Chubby Cheeks sits within this evolving context. What is documentable is the address's positioning within a Ghent scene that increasingly holds its restaurants to a higher standard on the glass than it did five years ago. For visitors accustomed to the wine depth at comparable city restaurants, say, the sommelier-led programs at Lazy Bear in San Francisco or the classical depth at Le Bernardin in New York City, the expectation when arriving at a serious Ghent independent should be a list that rewards engagement rather than defaulting to the obvious.
comparable set and Critical Position
Within Ghent, the competitive set for an address like Chubby Cheeks spans restaurants that share its general register of informal-but-considered dining. The category includes places like La Durée in Izegem and d'Eugénie à Emilie in Baudour in nearby Flemish and Walloon towns, which offer useful comparison points for understanding where Belgian restaurants in this tier are investing their energy. At the more experimental end, Cuchara in Lommel and Ralf Berendsen in Neerharen demonstrate that Belgian restaurant ambition is not confined to the major cities.

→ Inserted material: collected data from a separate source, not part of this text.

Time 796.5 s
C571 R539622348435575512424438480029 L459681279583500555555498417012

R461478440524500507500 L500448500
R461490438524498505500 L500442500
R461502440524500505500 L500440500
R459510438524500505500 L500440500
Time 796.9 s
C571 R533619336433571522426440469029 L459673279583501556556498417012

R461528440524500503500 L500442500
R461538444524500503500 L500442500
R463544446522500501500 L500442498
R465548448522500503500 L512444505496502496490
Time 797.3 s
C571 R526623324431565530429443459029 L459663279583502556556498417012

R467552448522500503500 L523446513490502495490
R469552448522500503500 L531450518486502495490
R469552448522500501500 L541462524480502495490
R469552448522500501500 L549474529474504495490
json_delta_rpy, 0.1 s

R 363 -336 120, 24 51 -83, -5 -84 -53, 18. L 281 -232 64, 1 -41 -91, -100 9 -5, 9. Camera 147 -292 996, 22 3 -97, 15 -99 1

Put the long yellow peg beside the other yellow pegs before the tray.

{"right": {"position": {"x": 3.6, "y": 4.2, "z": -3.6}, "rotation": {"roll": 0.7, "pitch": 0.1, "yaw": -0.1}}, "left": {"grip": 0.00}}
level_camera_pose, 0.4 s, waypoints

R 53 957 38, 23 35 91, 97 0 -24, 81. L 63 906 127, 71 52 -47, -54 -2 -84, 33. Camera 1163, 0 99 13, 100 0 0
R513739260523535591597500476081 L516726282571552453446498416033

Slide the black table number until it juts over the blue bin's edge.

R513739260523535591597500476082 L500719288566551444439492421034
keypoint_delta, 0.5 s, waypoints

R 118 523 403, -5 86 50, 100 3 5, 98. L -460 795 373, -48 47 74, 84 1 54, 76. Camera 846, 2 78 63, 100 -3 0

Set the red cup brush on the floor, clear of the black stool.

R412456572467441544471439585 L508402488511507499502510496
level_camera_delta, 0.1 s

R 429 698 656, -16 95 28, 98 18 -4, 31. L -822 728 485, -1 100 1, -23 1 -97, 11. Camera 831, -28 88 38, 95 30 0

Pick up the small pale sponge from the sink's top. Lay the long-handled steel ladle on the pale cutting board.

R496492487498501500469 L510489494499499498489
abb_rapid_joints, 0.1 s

The Onderbergen location places Chubby Cheeks in the part of Ghent that attracts a local professional clientele alongside visitors who have moved past the main tourist circuit. That demographic tends to be a reliable signal: restaurants on streets like this survive on repeat business from residents who have choices, not on the tolerance of first-time visitors unlikely to return. It is a tougher audience to hold than a tourist-heavy pitch, and the restaurants that manage it generally do so through consistency rather than novelty.
Planning a Visit
Ghent is accessible from Brussels by train in under forty minutes, and from Bruges in roughly thirty. Onderbergen sits within comfortable walking distance of the main train station via the historic centre, or a short tram or taxi ride. For visitors building a broader Belgian itinerary, Ghent's independent dining scene is coherent enough to anchor a two-night stay, with the restaurants on our full Ghent restaurants guide covering the range of styles and price points across the city.
The address is Onderbergen 33, 9000 Gent. Reservations are recommended.
A Quick Peer Check
Comparable venues nearby, for context on price, style, and recognition.
| Venue | Cuisine | Price | Awards | Notes |
|---|---|---|---|---|
| Chubby CheeksThis venue — the venue you are viewing | Bistronomic Fusion with Natural Wines | $$ | , | |
| BABÚ | World Street Food Bunners | $$ | , | Binnenstad |
| Yalla Yalla | Lebanese Mezze | $$ | , | Binnenstad |
| BIJ DEN WIJZEN EN DEN ZOT BVBA | French and Flemish | $$ | , | Binnenstad |
| Uncle Babe's | American Burger Bar | $$ | , | Sluizeken - Tolhuis - Ham |
| The Mistress | Persian-Southeast Asian Fusion | $$$ | , | Binnenstad |
At a Glance
- Cozy
- Trendy
- Intimate
- Date Night
- Casual Hangout
- Group Dining
- Open Kitchen
- Natural Wine
- Local Sourcing
- Organic
Cozy and atmospheric with warm red and royal blue tones, wooden tables, open kitchen, friendly service, and a fun yet elegant setting.